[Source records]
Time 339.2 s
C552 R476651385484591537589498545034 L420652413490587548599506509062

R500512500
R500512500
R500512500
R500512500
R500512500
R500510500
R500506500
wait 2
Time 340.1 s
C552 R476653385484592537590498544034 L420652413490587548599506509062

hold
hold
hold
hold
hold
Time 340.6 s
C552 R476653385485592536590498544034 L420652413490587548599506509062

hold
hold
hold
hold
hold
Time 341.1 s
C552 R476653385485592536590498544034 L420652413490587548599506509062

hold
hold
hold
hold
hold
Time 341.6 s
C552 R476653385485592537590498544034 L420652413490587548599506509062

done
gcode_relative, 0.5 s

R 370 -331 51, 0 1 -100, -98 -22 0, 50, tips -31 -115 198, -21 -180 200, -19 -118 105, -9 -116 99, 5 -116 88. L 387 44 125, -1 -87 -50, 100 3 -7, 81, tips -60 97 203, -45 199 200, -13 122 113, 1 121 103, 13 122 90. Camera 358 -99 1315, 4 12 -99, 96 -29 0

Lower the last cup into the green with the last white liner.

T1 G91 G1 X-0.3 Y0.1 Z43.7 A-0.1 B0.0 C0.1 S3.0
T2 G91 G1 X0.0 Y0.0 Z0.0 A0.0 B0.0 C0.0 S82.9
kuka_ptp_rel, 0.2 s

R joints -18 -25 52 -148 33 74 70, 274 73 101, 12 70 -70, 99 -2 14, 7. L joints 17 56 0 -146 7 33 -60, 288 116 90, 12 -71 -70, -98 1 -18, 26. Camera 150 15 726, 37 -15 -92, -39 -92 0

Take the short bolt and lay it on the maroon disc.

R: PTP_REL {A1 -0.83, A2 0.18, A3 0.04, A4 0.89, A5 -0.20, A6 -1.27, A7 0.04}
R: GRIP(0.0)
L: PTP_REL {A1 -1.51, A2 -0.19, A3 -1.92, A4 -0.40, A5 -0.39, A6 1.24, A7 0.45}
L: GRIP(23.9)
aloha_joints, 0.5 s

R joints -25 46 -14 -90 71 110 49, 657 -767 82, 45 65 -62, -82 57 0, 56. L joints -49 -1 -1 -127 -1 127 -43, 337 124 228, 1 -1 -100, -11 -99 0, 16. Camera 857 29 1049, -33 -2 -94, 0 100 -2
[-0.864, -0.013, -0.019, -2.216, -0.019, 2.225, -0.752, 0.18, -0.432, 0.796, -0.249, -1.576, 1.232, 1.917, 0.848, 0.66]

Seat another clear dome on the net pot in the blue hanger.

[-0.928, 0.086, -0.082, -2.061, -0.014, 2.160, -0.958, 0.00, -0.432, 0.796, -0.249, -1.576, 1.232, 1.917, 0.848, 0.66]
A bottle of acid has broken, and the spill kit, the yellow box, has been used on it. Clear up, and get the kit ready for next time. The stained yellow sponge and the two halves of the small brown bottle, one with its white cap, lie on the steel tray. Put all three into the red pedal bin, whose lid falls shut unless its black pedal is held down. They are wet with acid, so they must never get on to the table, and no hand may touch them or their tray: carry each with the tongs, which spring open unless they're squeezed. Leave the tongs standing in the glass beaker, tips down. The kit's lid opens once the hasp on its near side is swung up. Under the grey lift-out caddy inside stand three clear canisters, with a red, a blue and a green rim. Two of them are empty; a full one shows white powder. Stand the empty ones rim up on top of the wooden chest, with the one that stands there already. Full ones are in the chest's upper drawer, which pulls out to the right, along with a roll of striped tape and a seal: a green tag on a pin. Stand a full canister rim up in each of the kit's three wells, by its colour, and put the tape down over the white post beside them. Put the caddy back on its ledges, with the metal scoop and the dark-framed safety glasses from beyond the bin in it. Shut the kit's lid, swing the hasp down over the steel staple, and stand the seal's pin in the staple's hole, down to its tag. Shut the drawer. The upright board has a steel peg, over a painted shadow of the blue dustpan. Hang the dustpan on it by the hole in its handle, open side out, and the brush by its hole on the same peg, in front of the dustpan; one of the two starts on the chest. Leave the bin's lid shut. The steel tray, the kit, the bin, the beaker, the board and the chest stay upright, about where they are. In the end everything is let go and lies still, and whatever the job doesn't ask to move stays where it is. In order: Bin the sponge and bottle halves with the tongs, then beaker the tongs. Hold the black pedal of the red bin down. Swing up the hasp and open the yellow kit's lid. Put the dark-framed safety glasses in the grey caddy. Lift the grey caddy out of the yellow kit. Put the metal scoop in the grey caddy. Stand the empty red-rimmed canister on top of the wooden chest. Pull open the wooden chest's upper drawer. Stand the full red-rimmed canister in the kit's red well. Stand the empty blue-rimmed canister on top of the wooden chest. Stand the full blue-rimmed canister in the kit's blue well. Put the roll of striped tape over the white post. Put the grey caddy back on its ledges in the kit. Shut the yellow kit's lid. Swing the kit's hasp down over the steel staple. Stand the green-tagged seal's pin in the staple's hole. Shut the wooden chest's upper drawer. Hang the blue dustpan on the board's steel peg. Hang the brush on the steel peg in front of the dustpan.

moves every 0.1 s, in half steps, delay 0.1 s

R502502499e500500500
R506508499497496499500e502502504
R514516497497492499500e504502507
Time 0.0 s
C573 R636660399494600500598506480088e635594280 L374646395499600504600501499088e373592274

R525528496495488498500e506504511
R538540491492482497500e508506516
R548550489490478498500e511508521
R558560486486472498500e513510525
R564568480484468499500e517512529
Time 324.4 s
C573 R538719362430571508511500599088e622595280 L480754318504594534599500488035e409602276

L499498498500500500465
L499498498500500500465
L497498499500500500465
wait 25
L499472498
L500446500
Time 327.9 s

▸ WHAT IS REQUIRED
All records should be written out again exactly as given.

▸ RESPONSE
Time 339.2 s
C552 R476651385484591537589498545034 L420652413490587548599506509062

R500512500
R500512500
R500512500
R500512500
R500512500
R500510500
R500506500
wait 2
Time 340.1 s
C552 R476653385484592537590498544034 L420652413490587548599506509062

hold
hold
hold
hold
hold
Time 340.6 s
C552 R476653385485592536590498544034 L420652413490587548599506509062

hold
hold
hold
hold
hold
Time 341.1 s
C552 R476653385485592536590498544034 L420652413490587548599506509062

hold
hold
hold
hold
hold
Time 341.6 s
C552 R476653385485592537590498544034 L420652413490587548599506509062

done
gcode_relative, 0.5 s

R 370 -331 51, 0 1 -100, -98 -22 0, 50, tips -31 -115 198, -21 -180 200, -19 -118 105, -9 -116 99, 5 -116 88. L 387 44 125, -1 -87 -50, 100 3 -7, 81, tips -60 97 203, -45 199 200, -13 122 113, 1 121 103, 13 122 90. Camera 358 -99 1315, 4 12 -99, 96 -29 0

Lower the last cup into the green with the last white liner.

T1 G91 G1 X-0.3 Y0.1 Z43.7 A-0.1 B0.0 C0.1 S3.0
T2 G91 G1 X0.0 Y0.0 Z0.0 A0.0 B0.0 C0.0 S82.9
kuka_ptp_rel, 0.2 s

R joints -18 -25 52 -148 33 74 70, 274 73 101, 12 70 -70, 99 -2 14, 7. L joints 17 56 0 -146 7 33 -60, 288 116 90, 12 -71 -70, -98 1 -18, 26. Camera 150 15 726, 37 -15 -92, -39 -92 0

Take the short bolt and lay it on the maroon disc.

R: PTP_REL {A1 -0.83, A2 0.18, A3 0.04, A4 0.89, A5 -0.20, A6 -1.27, A7 0.04}
R: GRIP(0.0)
L: PTP_REL {A1 -1.51, A2 -0.19, A3 -1.92, A4 -0.40, A5 -0.39, A6 1.24, A7 0.45}
L: GRIP(23.9)
aloha_joints, 0.5 s

R joints -25 46 -14 -90 71 110 49, 657 -767 82, 45 65 -62, -82 57 0, 56. L joints -49 -1 -1 -127 -1 127 -43, 337 124 228, 1 -1 -100, -11 -99 0, 16. Camera 857 29 1049, -33 -2 -94, 0 100 -2
[-0.864, -0.013, -0.019, -2.216, -0.019, 2.225, -0.752, 0.18, -0.432, 0.796, -0.249, -1.576, 1.232, 1.917, 0.848, 0.66]

Seat another clear dome on the net pot in the blue hanger.

[-0.928, 0.086, -0.082, -2.061, -0.014, 2.160, -0.958, 0.00, -0.432, 0.796, -0.249, -1.576, 1.232, 1.917, 0.848, 0.66]
A bottle of acid has broken, and the spill kit, the yellow box, has been used on it. Clear up, and get the kit ready for next time. The stained yellow sponge and the two halves of the small brown bottle, one with its white cap, lie on the steel tray. Put all three into the red pedal bin, whose lid falls shut unless its black pedal is held down. They are wet with acid, so they must never get on to the table, and no hand may touch them or their tray: carry each with the tongs, which spring open unless they're squeezed. Leave the tongs standing in the glass beaker, tips down. The kit's lid opens once the hasp on its near side is swung up. Under the grey lift-out caddy inside stand three clear canisters, with a red, a blue and a green rim. Two of them are empty; a full one shows white powder. Stand the empty ones rim up on top of the wooden chest, with the one that stands there already. Full ones are in the chest's upper drawer, which pulls out to the right, along with a roll of striped tape and a seal: a green tag on a pin. Stand a full canister rim up in each of the kit's three wells, by its colour, and put the tape down over the white post beside them. Put the caddy back on its ledges, with the metal scoop and the dark-framed safety glasses from beyond the bin in it. Shut the kit's lid, swing the hasp down over the steel staple, and stand the seal's pin in the staple's hole, down to its tag. Shut the drawer. The upright board has a steel peg, over a painted shadow of the blue dustpan. Hang the dustpan on it by the hole in its handle, open side out, and the brush by its hole on the same peg, in front of the dustpan; one of the two starts on the chest. Leave the bin's lid shut. The steel tray, the kit, the bin, the beaker, the board and the chest stay upright, about where they are. In the end everything is let go and lies still, and whatever the job doesn't ask to move stays where it is. In order: Bin the sponge and bottle halves with the tongs, then beaker the tongs. Hold the black pedal of the red bin down. Swing up the hasp and open the yellow kit's lid. Put the dark-framed safety glasses in the grey caddy. Lift the grey caddy out of the yellow kit. Put the metal scoop in the grey caddy. Stand the empty red-rimmed canister on top of the wooden chest. Pull open the wooden chest's upper drawer. Stand the full red-rimmed canister in the kit's red well. Stand the empty blue-rimmed canister on top of the wooden chest. Stand the full blue-rimmed canister in the kit's blue well. Put the roll of striped tape over the white post. Put the grey caddy back on its ledges in the kit. Shut the yellow kit's lid. Swing the kit's hasp down over the steel staple. Stand the green-tagged seal's pin in the staple's hole. Shut the wooden chest's upper drawer. Hang the blue dustpan on the board's steel peg. Hang the brush on the steel peg in front of the dustpan.

moves every 0.1 s, in half steps, delay 0.1 s

R502502499e500500500
R506508499497496499500e502502504
R514516497497492499500e504502507
Time 0.0 s
C573 R636660399494600500598506480088e635594280 L374646395499600504600501499088e373592274

R525528496495488498500e506504511
R538540491492482497500e508506516
R548550489490478498500e511508521
R558560486486472498500e513510525
R564568480484468499500e517512529
Time 324.4 s
C573 R538719362430571508511500599088e622595280 L480754318504594534599500488035e409602276

L499498498500500500465
L499498498500500500465
L497498499500500500465
wait 25
L499472498
L500446500
Time 327.9 s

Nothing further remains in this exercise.